Why would he need to hide himself away?

She laughed at herself. Such a thought was lunacy. What need did a duke have of hiding away like a brooding hero in one of Mrs. Radcliffe’s novels.

True, he was in none of the society papers and he’d made no appearance in London. No one had seen him, as far as she could tell, since the Battle of Trafalgar, where he had won high honors.

Even Clara had only glimpsed him a few times, or so she said. She’d appeared rather pale when she’d confessed it.

Phillipa scowled into the growing, dark could. She loathed her thoughts returning again and again to him and how he had vanished.

She could not explain it to anyone, not even her sisters. Clara had an idea, but even she did not know the fullness of their exchanges.
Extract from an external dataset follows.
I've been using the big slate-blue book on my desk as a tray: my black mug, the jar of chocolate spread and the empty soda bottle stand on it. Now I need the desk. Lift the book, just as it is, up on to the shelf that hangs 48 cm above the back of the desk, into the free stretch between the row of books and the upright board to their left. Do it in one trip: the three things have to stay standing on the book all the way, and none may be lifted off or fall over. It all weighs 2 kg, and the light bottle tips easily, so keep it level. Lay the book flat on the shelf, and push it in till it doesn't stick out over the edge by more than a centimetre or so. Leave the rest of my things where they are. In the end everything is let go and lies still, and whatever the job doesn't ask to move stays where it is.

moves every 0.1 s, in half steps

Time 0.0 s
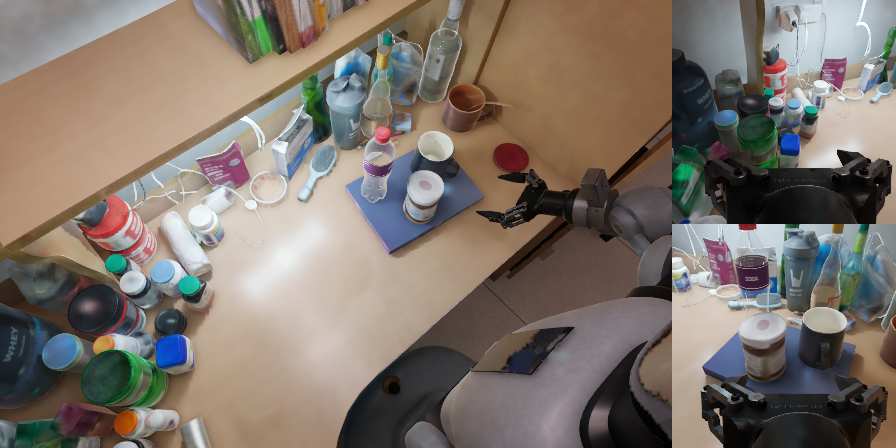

After all, she’d become close to someone through paper and ink. It barely bore consideration. Perhaps to Anthony, at any rate.

She kicked a rock on the path. They had written to each other at least every week for months, sometimes daily. And for a short time, she had been certain that they were, well, soul mates.

How foolish that sounded now.

Surely, a soul mate would never abandon one so quickly and so easily.